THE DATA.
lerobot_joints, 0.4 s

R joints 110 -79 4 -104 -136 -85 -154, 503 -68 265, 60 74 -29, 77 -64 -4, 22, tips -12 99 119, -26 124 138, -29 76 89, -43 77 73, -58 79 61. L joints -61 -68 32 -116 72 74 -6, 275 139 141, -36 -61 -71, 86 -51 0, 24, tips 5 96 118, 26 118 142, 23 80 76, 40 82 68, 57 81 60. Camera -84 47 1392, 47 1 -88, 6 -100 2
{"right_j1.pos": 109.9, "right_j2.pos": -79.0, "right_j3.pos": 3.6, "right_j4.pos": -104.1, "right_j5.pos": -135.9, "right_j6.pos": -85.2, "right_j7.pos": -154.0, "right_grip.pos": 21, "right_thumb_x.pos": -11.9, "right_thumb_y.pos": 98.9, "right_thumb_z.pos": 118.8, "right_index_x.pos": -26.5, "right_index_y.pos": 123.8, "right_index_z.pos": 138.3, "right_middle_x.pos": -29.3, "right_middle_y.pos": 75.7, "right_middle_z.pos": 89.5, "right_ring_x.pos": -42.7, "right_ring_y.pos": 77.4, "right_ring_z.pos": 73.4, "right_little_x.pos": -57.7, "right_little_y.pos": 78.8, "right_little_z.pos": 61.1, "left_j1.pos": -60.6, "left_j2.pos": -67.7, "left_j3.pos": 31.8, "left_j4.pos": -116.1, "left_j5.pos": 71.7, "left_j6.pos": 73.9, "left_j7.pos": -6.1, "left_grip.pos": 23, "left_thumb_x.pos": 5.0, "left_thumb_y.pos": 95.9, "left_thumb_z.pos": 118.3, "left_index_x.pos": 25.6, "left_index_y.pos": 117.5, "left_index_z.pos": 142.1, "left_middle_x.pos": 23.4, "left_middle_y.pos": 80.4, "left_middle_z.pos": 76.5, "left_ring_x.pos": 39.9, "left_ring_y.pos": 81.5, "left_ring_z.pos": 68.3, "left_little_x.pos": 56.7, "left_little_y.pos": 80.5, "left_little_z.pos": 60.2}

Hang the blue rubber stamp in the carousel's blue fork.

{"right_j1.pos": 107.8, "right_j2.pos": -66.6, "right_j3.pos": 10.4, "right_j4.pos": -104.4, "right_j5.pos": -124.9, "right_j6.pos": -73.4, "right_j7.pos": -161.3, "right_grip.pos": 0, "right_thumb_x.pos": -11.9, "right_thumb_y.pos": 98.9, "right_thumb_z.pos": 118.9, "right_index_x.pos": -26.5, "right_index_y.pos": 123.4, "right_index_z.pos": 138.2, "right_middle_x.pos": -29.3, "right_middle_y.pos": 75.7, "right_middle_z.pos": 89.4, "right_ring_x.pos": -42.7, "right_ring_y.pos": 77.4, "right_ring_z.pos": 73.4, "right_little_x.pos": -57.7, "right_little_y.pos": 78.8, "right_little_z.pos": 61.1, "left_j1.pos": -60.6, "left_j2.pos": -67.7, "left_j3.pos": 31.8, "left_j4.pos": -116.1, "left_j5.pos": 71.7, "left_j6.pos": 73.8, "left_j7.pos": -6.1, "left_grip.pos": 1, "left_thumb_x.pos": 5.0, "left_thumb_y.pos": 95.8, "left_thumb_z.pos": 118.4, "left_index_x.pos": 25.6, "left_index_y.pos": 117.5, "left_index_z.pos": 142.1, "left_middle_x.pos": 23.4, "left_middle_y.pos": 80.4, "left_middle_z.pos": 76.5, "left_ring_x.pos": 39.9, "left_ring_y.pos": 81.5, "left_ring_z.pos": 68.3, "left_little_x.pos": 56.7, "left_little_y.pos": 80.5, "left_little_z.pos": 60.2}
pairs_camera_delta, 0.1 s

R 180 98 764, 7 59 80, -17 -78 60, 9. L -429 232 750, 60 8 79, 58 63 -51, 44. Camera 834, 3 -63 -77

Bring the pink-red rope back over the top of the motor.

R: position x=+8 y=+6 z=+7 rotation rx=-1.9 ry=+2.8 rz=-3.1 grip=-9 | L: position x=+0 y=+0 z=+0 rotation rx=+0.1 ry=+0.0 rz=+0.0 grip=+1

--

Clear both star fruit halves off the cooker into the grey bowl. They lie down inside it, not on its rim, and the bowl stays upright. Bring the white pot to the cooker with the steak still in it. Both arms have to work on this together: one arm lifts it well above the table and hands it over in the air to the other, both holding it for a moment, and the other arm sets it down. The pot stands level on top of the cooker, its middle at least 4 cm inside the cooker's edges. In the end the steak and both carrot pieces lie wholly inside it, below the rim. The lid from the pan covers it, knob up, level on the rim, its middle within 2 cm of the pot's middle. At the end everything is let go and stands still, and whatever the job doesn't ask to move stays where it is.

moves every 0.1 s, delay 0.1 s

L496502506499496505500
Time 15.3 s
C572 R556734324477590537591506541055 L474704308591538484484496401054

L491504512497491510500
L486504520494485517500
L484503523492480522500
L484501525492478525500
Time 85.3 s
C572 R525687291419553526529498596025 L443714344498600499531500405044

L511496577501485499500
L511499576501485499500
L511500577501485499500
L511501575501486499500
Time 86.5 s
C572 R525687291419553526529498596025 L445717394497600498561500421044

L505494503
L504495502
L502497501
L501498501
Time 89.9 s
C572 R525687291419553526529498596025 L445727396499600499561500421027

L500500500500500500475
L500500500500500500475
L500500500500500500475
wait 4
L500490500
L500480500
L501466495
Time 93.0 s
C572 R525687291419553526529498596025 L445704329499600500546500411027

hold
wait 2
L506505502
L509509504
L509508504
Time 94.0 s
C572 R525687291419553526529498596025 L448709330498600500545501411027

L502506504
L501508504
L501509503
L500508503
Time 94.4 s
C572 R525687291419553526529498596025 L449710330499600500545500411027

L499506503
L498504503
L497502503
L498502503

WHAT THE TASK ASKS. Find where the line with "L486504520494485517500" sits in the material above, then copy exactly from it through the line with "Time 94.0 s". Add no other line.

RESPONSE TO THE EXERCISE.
L486504520494485517500
L484503523492480522500
L484501525492478525500
Time 85.3 s
C572 R525687291419553526529498596025 L443714344498600499531500405044

L511496577501485499500
L511499576501485499500
L511500577501485499500
L511501575501486499500
Time 86.5 s
C572 R525687291419553526529498596025 L445717394497600498561500421044

L505494503
L504495502
L502497501
L501498501
Time 89.9 s
C572 R525687291419553526529498596025 L445727396499600499561500421027

L500500500500500500475
L500500500500500500475
L500500500500500500475
wait 4
L500490500
L500480500
L501466495
Time 93.0 s
C572 R525687291419553526529498596025 L445704329499600500546500411027

hold
wait 2
L506505502
L509509504
L509508504
Time 94.0 s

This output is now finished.